Sebelum kami berpisah di terminal 2 jam yang lalu, Athar tidak mengatakan apapun kepadaku tentang apa yang sedang terjadi di antara kami. Ia hanya terus menggenggam tanganku, memintaku berjanji untuk tidak pernah melepaskan cincin di jariku, juga memintaku untuk segera kembali padanya.

Walaupun aku bingung dan tidak yakin, tetapi aku mengangguki permintaannya. Bagaimanapun aku tidak memiliki alasan untuk melepas cincin itu, meski aku juga belum bisa menerima keberadaannya. Dan aku juga tentu akan kembali padanya jika aku sudah bisa menerima segala hal di antara kita, meski aku sendiri tidak yakin aku bisa melakukannya.

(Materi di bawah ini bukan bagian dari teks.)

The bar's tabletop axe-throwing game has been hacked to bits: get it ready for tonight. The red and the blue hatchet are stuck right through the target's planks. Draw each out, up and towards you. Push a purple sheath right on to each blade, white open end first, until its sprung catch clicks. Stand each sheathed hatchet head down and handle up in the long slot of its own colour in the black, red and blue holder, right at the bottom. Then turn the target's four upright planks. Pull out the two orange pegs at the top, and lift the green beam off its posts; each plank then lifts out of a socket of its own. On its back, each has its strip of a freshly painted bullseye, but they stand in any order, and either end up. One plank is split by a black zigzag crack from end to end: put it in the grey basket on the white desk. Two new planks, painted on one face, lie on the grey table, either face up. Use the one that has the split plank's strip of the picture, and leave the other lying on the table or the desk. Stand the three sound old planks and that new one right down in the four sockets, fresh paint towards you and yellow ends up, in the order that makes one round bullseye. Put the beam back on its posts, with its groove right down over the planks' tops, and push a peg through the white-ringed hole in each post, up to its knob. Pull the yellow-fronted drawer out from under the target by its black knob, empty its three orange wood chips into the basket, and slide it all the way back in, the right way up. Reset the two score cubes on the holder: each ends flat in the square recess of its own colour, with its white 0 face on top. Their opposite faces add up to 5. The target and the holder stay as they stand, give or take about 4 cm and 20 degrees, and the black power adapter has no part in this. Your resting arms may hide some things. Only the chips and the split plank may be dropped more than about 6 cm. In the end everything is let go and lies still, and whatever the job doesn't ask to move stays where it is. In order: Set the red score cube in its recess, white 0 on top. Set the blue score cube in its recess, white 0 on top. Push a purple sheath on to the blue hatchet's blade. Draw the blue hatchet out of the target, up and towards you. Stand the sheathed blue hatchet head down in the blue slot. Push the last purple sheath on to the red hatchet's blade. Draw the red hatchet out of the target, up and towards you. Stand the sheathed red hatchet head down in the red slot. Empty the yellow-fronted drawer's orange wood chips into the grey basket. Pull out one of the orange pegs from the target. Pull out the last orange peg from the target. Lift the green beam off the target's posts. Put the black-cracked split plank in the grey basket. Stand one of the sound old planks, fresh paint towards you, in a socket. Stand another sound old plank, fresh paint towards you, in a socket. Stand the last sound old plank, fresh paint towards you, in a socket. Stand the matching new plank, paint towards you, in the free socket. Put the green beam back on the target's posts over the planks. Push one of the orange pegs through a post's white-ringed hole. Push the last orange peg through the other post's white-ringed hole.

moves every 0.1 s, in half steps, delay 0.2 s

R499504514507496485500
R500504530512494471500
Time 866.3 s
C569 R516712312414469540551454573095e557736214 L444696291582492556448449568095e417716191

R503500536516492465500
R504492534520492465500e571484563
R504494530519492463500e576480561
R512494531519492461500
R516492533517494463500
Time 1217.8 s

Memikirkannya saja membuat kepalaku pusing dan mataku pun langsung tertutup untuk sekadar menghilangkan rasa sakitnya.
Tapi hal itu justru mengingatkanku pada rasa sakit yang lain. Tanpa melihatnya, jemariku dengan perlahan mengusapi lengan kiriku yang dililit perban. Bukan luka bekas infusan yang membuat lenganku diperban, namun karena luka lain yang kubuat di kamar mandi pagi tadi.

Selama Athar merapikan dan mengepak pakaianku ke dalam tas, aku memilih untuk mandi. Karena masih beranggapan jika yang terjadi itu adalah mimpi, aku dengan tidak berpikir panjang mengambil pisau cukur yang ada di kamar mandi, mengeluarkan benda tajam itu dari gagangnya dan mengiris pergelangan tanganku hanya untuk memastikan apakah yang kualami itu nyata atau tidak.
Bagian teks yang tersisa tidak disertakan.